Tim Jackson

No. 32, 40, 5
- Position: Safety

Personal information
- Born: November 7, 1965 (age 60) Dallas, Texas, U.S.
- Listed height: 5 ft 11 in (1.80 m)
- Listed weight: 192 lb (87 kg)

Career information
- High school: Skyline (Dallas)
- College: Nebraska
- NFL draft: 1989: 9th round, 224th overall pick

Career history
- Dallas Cowboys (1989); San Diego Chargers (1990)*; Barcelona Dragons (1991); Hamilton Tiger-Cats (1991–1993); Toronto Argonauts (1994);
- * Offseason and/or practice squad member only

Awards and highlights
- First-team All-Big Eight (1988);

Career NFL statistics
- Games played: 1
- Stats at Pro Football Reference

= Tim Jackson (American football) =

American football player (born 1965)

Timothy Gerrard Jackson (born November 7, 1965) is an American former professional football player who was a safety in the Canadian Football League (CFL) for the Hamilton Tiger-Cats and Toronto Argonauts. He also was a member of the Dallas Cowboys in the National Football League (NFL). He played college football for the Nebraska Cornhuskers.

==Early life==
Jackson attended Skyline High School, where he practiced football and track. He was limited with multiple injuries as a senior.

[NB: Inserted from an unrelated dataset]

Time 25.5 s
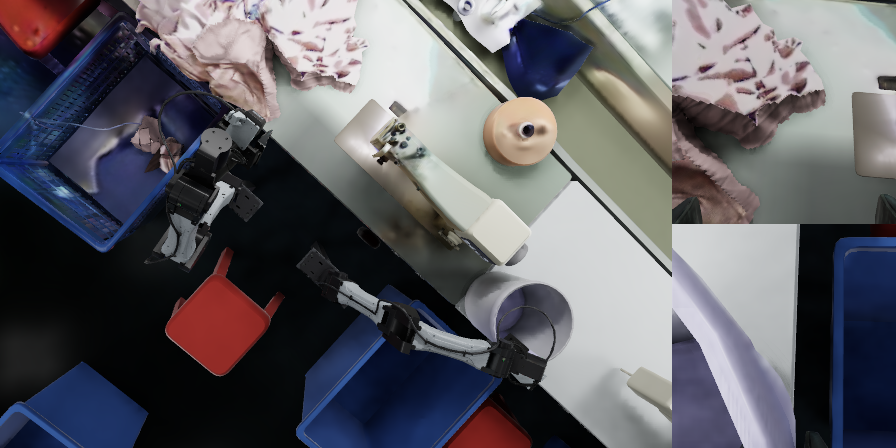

He accepted a football scholarship from Kansas State University. He transferred to Coffeyville Junior College after his freshman season, where he received All-conference honors. He transferred to the University of Nebraska–Lincoln after his sophomore season.

As a junior, he was named the starter at free safety in the fifth game against the University of Kansas. He posted 34 tackles (2 for loss) and one pass defensed.

As a senior, he registered 43 tackles (one for loss), 4 interceptions (tied for the team lead and tied for fifth in the conference), 5 passes defensed (led the team), one sack, 3 forced fumbles (tied for the team lead) and one fumble recovery. He was a part of a defense that ranked sixth in the nation in pass defense (134.8 yards) and seventh in total defense (262.8 yards). He had 2 interceptions against Arizona State University.

==Professional career==
Jackson was selected by the Dallas Cowboys in the ninth round (224th overall) of the 1989 NFL draft. He was waived on October 10.

On February 21, 1990, he signed as a free agent with the San Diego Chargers. He was released on August 6.

In 1991, he played in the inaugural season of the World League of American Football. He was a starting cornerback for the Barcelona Dragons.

On June 12, 1991, he signed with the Hamilton Tiger-Cats of the Canadian Football League. He had 56 tackles, 3 interceptions, 10 special teams tackles and 2 fumble recoveries (including one for a touchdown). In 1992, he collected 49 tackles and 2 fumble recoveries. In 1993, he tallied 46 tackles and 2 interceptions. On July 4, 1994, he was placed on the injured reserve list.

On July 26, 1994, he was signed by the Toronto Argonauts of the Canadian Football League. He was activated on September 1.